我想着,这总是有些有伤天和。恰好我从古书之中,瞧来了一个培育珍珠的法子。倒是想请姐姐替我牵头一二,好好培育些珍珠。这有了培育的法子,可不比靠天收来的强些。
不过我实在是抽不出身来做这些了,少不得得劳动姐姐一二。姐姐想呀,到时候这培育珍珠的法子在各地都推广开来,这岂不是人人都感念姐姐的恩德。”
闻言,广德公主也有些意动。她的那番话确实也是一半调侃,一半抱怨。卢皇后是自己的弟妹,自己曾经待她也不薄,现在她各种事情做得如火如荼,却不肯让自己插手。若是宁王妃也没有插手便罢了,可是如今宁王妃也负责女学,倒显得她一个人是外人了。
眼下,卢皇后言辞恳切,提的又是这样又体面又金贵的活计,广德公主哪里会不心动。
宁王妃也不是个傻子,马上接话道,“看来公主是帮不上我的忙了,这珍珠培育一事若是成了,不知道能救多少珠农的性命。到时候说不定,天下人还要给公主立个生祠。那可叫什么好呢?我来想想,珍珠娘娘?”

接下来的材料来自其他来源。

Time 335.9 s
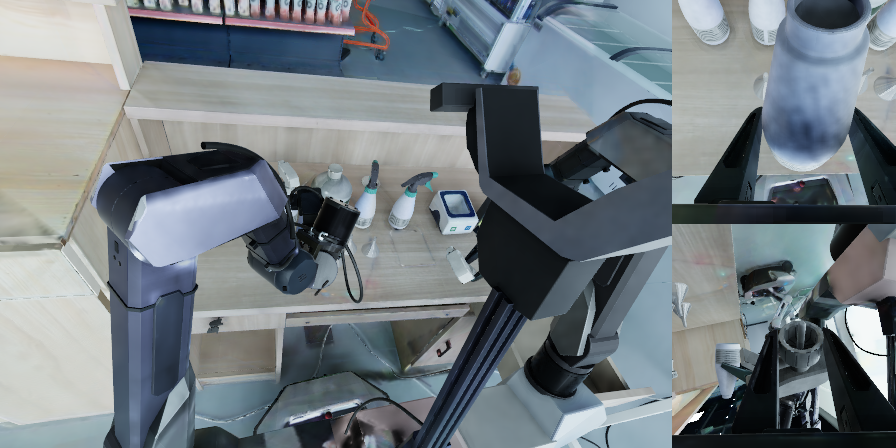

“扑哧”,广德公主的性情,本来就有八分像了闻太后,直爽利落。眼下听着卢皇后和宁王妃一唱一和,更是忍不住笑出来。“胡说八道,皇嫂尽拿我寻开心。这法子是皇后娘娘的,要立生祠也是给皇后娘娘立,怎么就轮到我了。”
宁王妃却是一本正经,“陛下和皇后娘娘的功绩,天下万民,有目共睹,自然是要立生祠的。不过公主若是做成了此事也是救了千万人性命,也值当一个生祠。到时候我就跟在你们后面,看能不能也混个生祠。”
“好啊,说什么替我着想,原来全是为了自己。”最后三人互相打趣,笑作一团,谈笑之中就定下了珍珠培育一事。

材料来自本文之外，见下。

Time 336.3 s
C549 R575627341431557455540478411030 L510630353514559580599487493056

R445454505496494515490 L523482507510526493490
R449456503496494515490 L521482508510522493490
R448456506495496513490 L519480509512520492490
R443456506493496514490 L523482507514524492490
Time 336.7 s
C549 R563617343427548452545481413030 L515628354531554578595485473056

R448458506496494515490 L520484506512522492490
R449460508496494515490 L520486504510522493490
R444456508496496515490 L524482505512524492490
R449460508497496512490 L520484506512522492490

这珍珠培育的法子,当然不是从什么古书中看出来的。谷雨临走之前熬了几个大夜,留下了各种东西的法子,阿蕤边看边甄别,这才整理出的这些如今能做的东西。
珍珠的事情,阿蕤她本来想交给融雪去做,可是融雪的身份不方便常常出宫,在宫中圈出一个池塘来培育珍珠又不现实,今日倒是刚好看见了广德公主,也是刚好广德公主有意。